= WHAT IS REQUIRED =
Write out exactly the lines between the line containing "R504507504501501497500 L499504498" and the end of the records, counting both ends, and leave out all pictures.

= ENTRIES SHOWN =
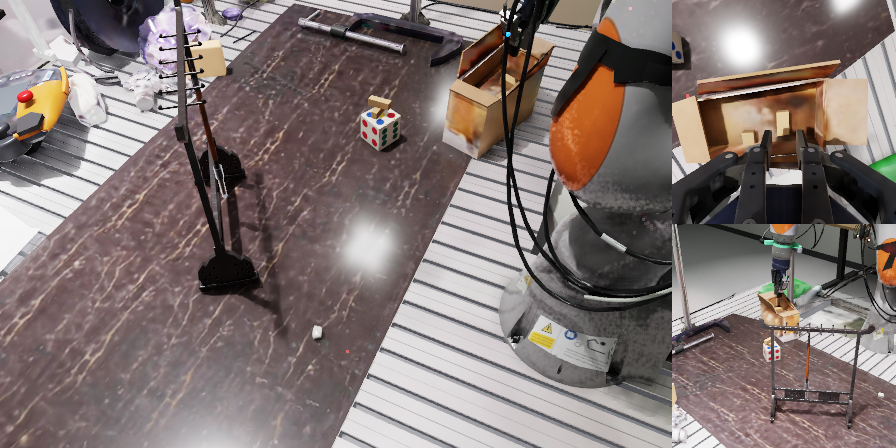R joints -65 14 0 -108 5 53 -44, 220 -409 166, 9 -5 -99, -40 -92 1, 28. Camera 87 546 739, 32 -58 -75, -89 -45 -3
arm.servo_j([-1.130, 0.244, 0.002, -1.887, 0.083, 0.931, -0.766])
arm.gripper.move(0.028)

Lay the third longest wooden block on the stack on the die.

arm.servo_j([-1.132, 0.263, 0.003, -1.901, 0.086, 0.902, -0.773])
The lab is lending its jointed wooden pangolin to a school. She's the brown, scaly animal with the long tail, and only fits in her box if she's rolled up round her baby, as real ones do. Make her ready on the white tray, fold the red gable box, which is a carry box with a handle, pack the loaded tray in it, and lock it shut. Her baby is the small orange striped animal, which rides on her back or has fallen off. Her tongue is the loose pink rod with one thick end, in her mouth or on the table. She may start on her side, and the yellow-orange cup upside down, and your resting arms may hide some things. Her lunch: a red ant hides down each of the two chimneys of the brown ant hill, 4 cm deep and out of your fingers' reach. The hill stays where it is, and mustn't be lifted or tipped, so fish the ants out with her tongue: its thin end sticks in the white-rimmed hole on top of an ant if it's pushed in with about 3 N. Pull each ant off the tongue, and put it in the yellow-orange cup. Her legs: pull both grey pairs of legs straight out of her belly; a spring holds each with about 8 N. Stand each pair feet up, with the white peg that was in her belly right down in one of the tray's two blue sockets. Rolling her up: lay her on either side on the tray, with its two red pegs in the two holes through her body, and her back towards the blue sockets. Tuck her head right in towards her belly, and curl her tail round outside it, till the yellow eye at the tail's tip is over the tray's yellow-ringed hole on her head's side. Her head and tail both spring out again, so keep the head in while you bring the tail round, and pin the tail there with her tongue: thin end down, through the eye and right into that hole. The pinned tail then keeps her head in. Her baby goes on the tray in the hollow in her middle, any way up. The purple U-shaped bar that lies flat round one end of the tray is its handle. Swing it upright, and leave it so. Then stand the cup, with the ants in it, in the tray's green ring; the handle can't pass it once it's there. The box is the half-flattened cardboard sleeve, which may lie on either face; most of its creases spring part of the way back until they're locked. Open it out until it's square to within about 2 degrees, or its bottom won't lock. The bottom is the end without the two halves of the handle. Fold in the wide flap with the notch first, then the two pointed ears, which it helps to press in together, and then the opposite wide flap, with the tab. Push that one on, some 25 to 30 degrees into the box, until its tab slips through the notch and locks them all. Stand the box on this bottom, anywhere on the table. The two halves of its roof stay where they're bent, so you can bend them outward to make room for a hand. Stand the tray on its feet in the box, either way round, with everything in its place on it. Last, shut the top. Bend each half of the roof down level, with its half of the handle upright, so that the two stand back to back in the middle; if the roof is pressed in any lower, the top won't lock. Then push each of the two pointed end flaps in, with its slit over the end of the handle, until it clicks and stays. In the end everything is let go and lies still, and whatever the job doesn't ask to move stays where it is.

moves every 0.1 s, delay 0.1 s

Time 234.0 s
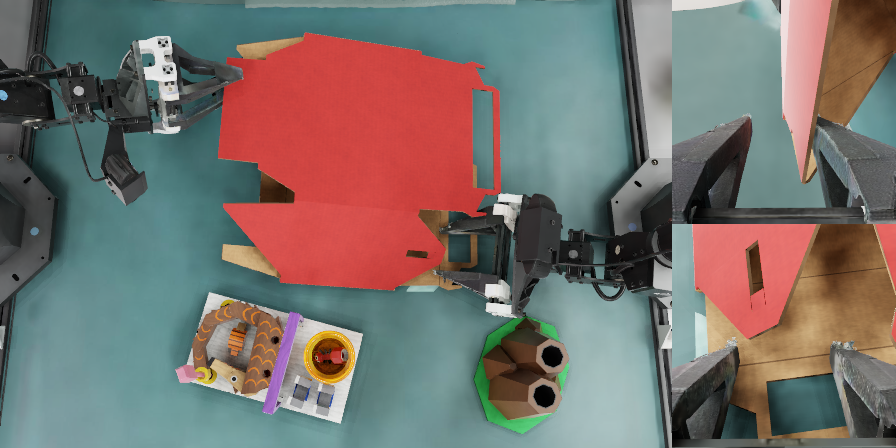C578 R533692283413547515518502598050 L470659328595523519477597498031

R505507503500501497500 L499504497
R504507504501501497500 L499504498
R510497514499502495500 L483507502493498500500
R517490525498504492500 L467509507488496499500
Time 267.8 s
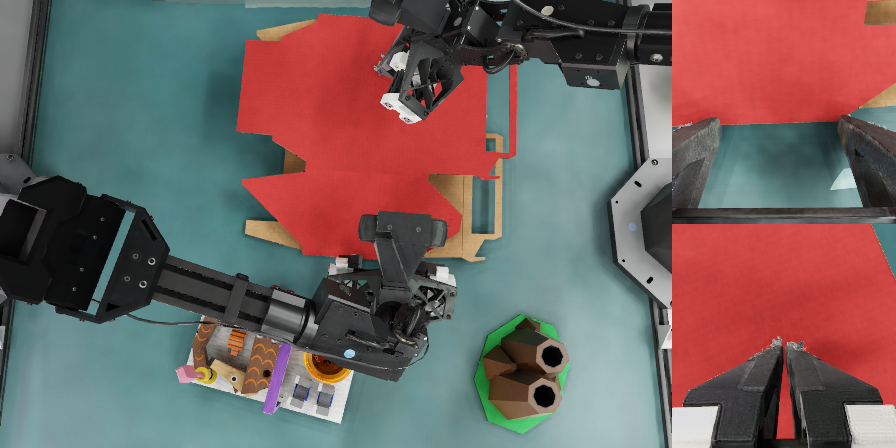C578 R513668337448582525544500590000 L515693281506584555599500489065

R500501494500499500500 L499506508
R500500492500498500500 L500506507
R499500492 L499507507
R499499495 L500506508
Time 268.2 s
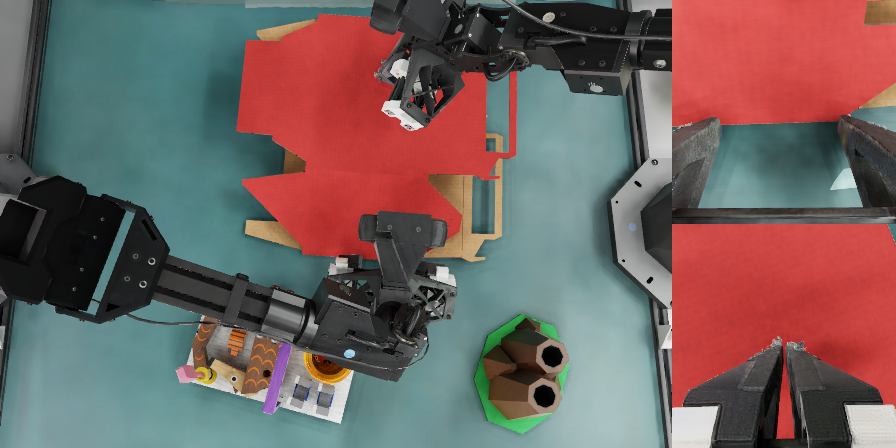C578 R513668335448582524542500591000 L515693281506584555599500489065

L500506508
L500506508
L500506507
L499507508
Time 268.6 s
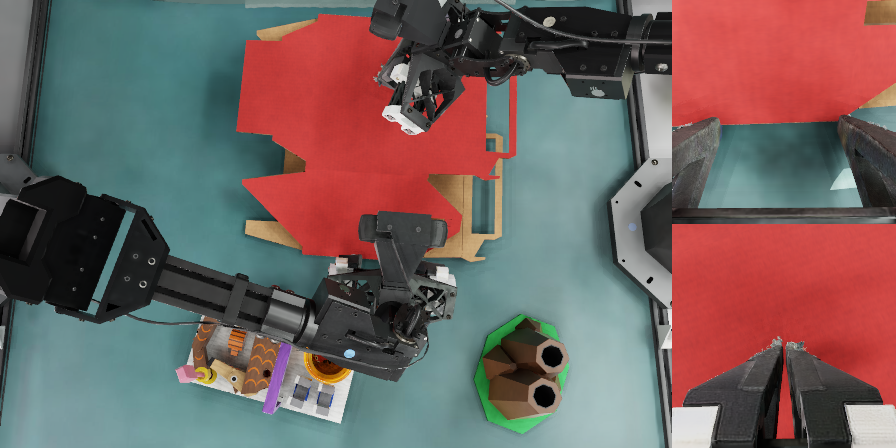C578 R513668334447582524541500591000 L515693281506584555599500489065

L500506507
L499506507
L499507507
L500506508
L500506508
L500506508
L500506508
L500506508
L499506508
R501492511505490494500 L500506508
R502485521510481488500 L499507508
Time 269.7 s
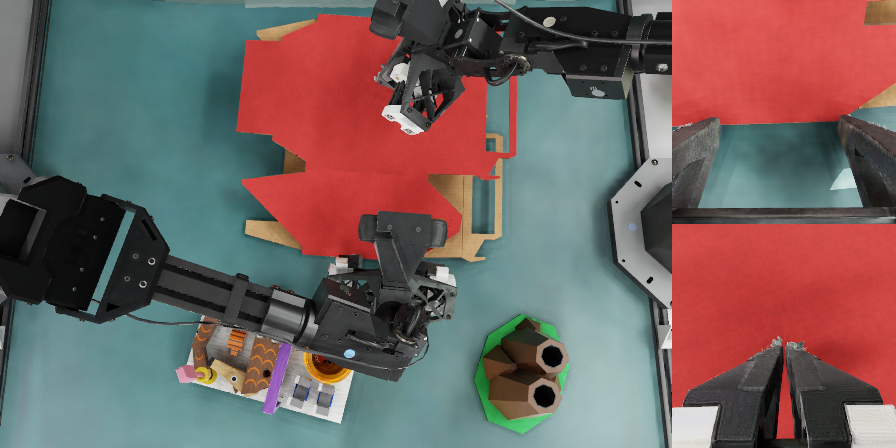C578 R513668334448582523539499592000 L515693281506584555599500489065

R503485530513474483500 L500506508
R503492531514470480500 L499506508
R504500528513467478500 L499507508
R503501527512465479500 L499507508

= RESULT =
R504507504501501497500 L499504498
R510497514499502495500 L483507502493498500500
R517490525498504492500 L467509507488496499500
Time 267.8 s
C578 R513668337448582525544500590000 L515693281506584555599500489065

R500501494500499500500 L499506508
R500500492500498500500 L500506507
R499500492 L499507507
R499499495 L500506508
Time 268.2 s
C578 R513668335448582524542500591000 L515693281506584555599500489065

L500506508
L500506508
L500506507
L499507508
Time 268.6 s
C578 R513668334447582524541500591000 L515693281506584555599500489065

L500506507
L499506507
L499507507
L500506508
L500506508
L500506508
L500506508
L500506508
L499506508
R501492511505490494500 L500506508
R502485521510481488500 L499507508
Time 269.7 s
C578 R513668334448582523539499592000 L515693281506584555599500489065

R503485530513474483500 L500506508
R503492531514470480500 L499506508
R504500528513467478500 L499507508
R503501527512465479500 L499507508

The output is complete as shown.